Scientists are setting out on a voyage to better understand the risk of earthquakes and tsunamis from New Zealand’s biggest and most active fault, the Hikurangi subduction zone.
They will drop 20 earthquake sensors, on loan from Dalhousie University in Canada, about 100 kilometres off the Wairarapa coast.
The sensors, worth about $100,000 each, will remain on the ocean floor, at a depth of about 4000 metres, for a year.
They will be placed on either side of the Hikurangi subduction zone, which is where the Pacific plate dives underneath the Australian plate.
The devices will record quakes.

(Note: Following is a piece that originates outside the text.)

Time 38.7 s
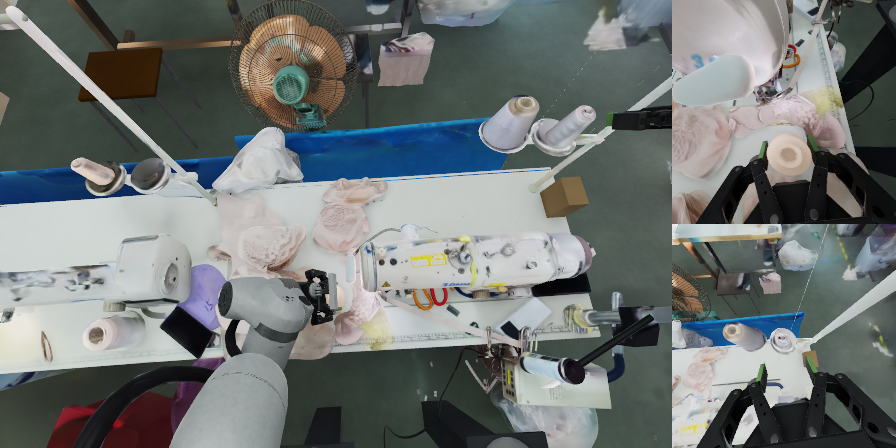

After a year they will be re-floated and the data analysed.
Scientists from GNS, Victoria University and Canada are involved in the project.

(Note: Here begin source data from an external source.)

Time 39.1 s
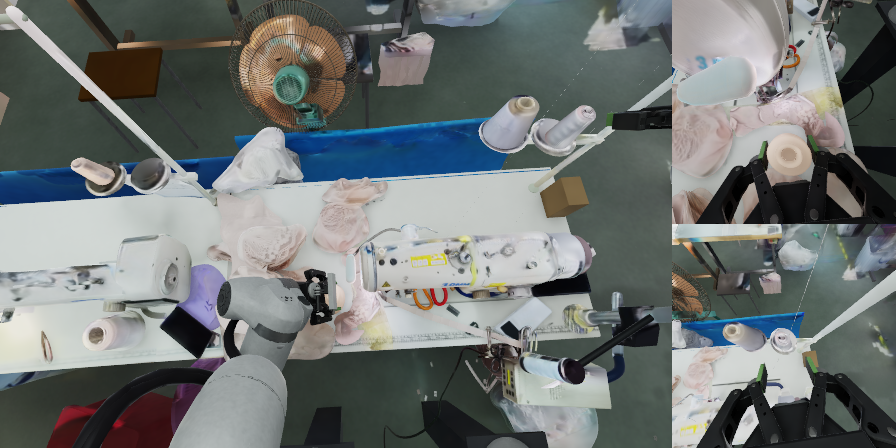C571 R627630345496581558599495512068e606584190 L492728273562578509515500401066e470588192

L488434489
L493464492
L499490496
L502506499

“These sensors are going to sit on the sea floor and they’re going to act kind of like a stethoscope, listening for any small signals that the subduction zone is producing,” said Emily Warren-Smith, a GNS seismologist.

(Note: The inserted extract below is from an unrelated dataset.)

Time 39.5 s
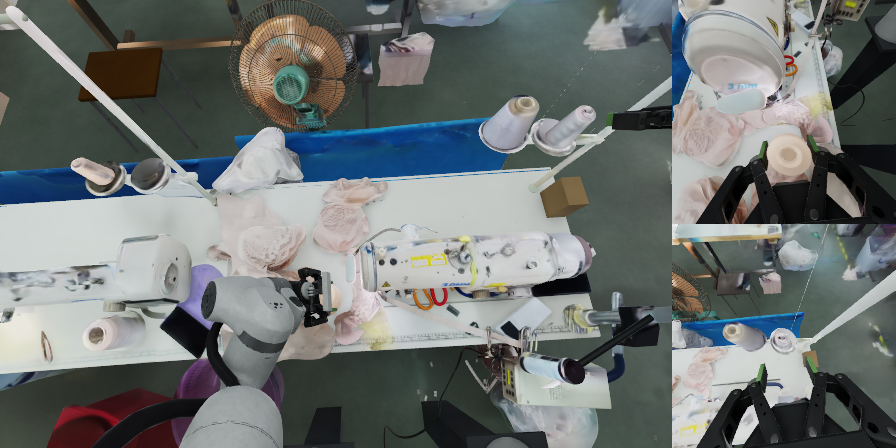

The scientists are interested in what’s known as the “locked zone” of the Hikurangi plate boundary.

In the locked zone, the plates have been stuck for hundreds, even thousands of years, meaning the type of earthquake that could be triggered there would be big, sudden and capable of generating a tsunami.
There hasn’t been a large earthquake in the area in living memory and scientists are interested in the smaller ones which happen more frequently.
“We’re expecting to see 10 times more earthquakes on the locked zone than are currently reported,” said Martha Savage, a geophysics professor from Victoria University.
Public insurer EQC is contributing $80,000 towards the project.
“If we better understand the locked portion of the fault and the smaller earthquakes that occur, it will help us prepare for the impacts of a large earthquake and potential tsunami should the fault come unstuck,” said Natalie Balfour, head of research at EQC.